In naturalistic dynamic tasks, different types of eye movements are chosen flexibly and integrated into ongoing behavior. The goal of this complex behavior is to maintain on the retinae images appropriate for the generation of accurately directed actions and stable perceptions in the face of the complex image transformations that are due to motion of objects, self-motion of the observer, and the movements of the eyes themselves. How this remarkable feat is accomplished in a great variety of everyday tasks humans are capable of, and what are the visual and other representations that support this rich repertoire of behaviors, is only beginning to be understood (Land, 2006; 2007; Tatler and Land 2011).

Studies of eye-movement in naturalistic tasks such as hand washing, sandwich making and car driving have revealed a common pattern: gaze is targeted to task-relevant objects and locations, with very high consistency within and even between subjects, with gaze leading action by about 1s. This tight temporal coupling cannot be dependent on stimulus saliency, but information about the identity of the ongoing and next task phase must be integrated in assessment of task relevance (cf. Tatler et al., 2011). In addition to these “just in time” (Ballard et al., 1995) or guiding fixations, occasional look-ahead fixations provide preview information about objects and locations relevant for future actions (Mennie et al., 2007).

This is also the case in driving. We “look where we are going”, with gaze leading steering action by 1s (Land, 1992; Land & Lee, 1994), and relevant objects or locations in the road scene fixated “just in time”, with occasional look-ahead fixations further up the road (Lehtonen et al., 2012a, b).
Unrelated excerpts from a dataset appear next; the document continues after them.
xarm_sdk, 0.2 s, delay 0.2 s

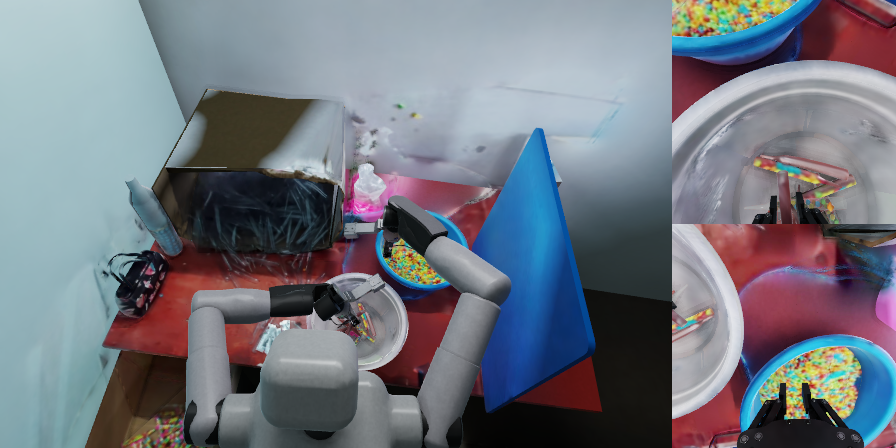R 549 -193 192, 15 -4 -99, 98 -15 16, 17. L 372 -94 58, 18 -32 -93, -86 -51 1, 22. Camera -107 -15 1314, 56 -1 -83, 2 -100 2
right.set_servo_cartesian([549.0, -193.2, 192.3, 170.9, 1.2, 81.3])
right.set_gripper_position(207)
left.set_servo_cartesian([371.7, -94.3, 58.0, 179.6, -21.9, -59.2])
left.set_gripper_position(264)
In curve driving, orientation towards the future path (Boer, 1996; Wann & Swapp, 2000) and/or the tangent point (TP, Land & Lee, 1994) have been identified as the predominant gaze targets of guiding fixations (The future path refers to points on the road surface the driver wishes to pass through, the tangent point is the point on the inside lane edge where the apparent curvature of road edge reverses). That drivers actively foveate the tangent point area (within a few degrees) has been replicated many times. Yet there is still no consensus as to whether – or how often – drivers target the tangent point itself, as Land and Lee suggested in their seminal (1994) paper, or whether – or how often – some point on the future path in the vicinity of the tangent point may be the actual gaze target. Several models based on both the tangent point and the future path as gaze target have been put forward, showing how either could be used to “read” the road geometry and judge the appropriate amount of steering for the bend (Land & Lee, 1994; Boer, 1996; Wann & Swapp, 2000; Wann & Land, 2000; Wann & Wilkie, 2004; Wilkie et al., 2008; Authié and Mestre, 2012).
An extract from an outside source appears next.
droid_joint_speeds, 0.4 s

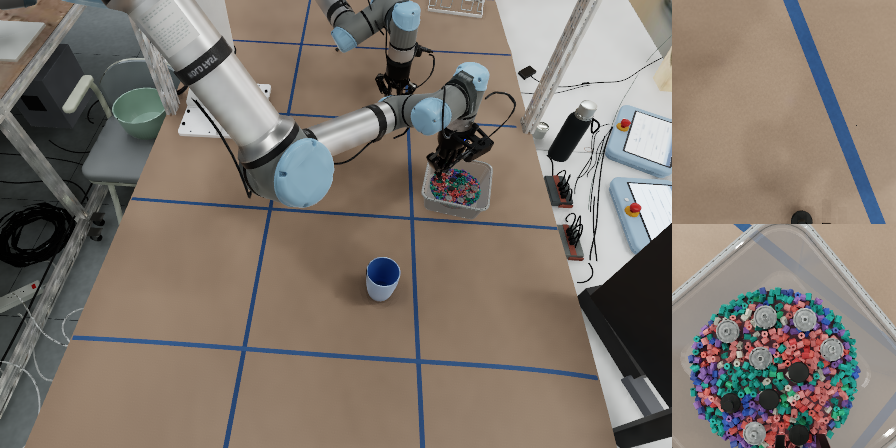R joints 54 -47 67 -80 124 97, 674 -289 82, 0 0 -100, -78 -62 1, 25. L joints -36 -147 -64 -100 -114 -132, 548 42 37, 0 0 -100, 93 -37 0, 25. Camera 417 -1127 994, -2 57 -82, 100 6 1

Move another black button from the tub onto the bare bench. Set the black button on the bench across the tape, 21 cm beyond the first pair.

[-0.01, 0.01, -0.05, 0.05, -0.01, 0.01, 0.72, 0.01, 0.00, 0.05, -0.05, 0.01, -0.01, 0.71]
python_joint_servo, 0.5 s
Active foveation would be required in both cases because the tangent point typically moves (into the direction of the bend) in both allocentric and egocentric reference frames based on road geometry and vehicle motion (Authié & Mestre, 2011; Lappi & Lehtonen, 2012), while the visual motion of the road surface has a horizontal component in the opposite direction as well as a vertical downward component (Authié & Mestre 2011, Wann & Swapp, 2000). Thus, although it is customary to talk loosely about “fixations” on the road (e.g. tangent point fixation, “fixating” points one wishes to pass through), the fact that these putative targets move in relation to the vehicle implies that pursuit-like movement of the eyes is required to maintain foveation.

In fact, relatively little is known about the precise spatiotemporal aspects of guiding fixations on the road because usually field experiments only report the dwell time in some area of interest (AOI) – e.g. one centered on TP – interpreting the results in terms of putative gaze targets within the AOI. The eye movements themselves – what the “fixations” are like – is not quantified. To our knowledge, the present paper presents the first on-road data where gaze stability is analyzed quantitatively at the level of individual fixations.
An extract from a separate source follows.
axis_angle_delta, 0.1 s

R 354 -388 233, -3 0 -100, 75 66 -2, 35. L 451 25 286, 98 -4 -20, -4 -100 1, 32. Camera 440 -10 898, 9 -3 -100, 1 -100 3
The point of departure is similar to that of a recent simulator study by Authie & Mestre (2011), where they showed that in simulated driving gaze is not static when exposed to a global optical flow due to self-motion. Specifically, what they found was that gaze globally follows the tangent point (which is not stationary in the visual scene), but that overlaid on this global pattern there is a fast optokinetic movement around the tangent point location, consisting of “smooth pursuit eye movements (slow phases of OKN) and fast resetting saccades in the opposite direction”. As they note, “it remains that real driving analysis of gaze behavior at high spatial and temporal resolution would be necessary to test whether OKN behavior would still be present”. This study presents such an analysis (although the resolution cannot be considered “high” by laboratory experiment standards, it is sufficient for the present purpose) and confirms the presence of within-fixation pursuit movements in driving.

Like those authors (ibid.), we too feel that such results highlight the limitations of AOI methods, merely identifying the location of gaze in the visual scene, or even the identification of putative gaze targets (such as the tangent point) in the analysis of gaze behavior during natural tasks involving self-motion.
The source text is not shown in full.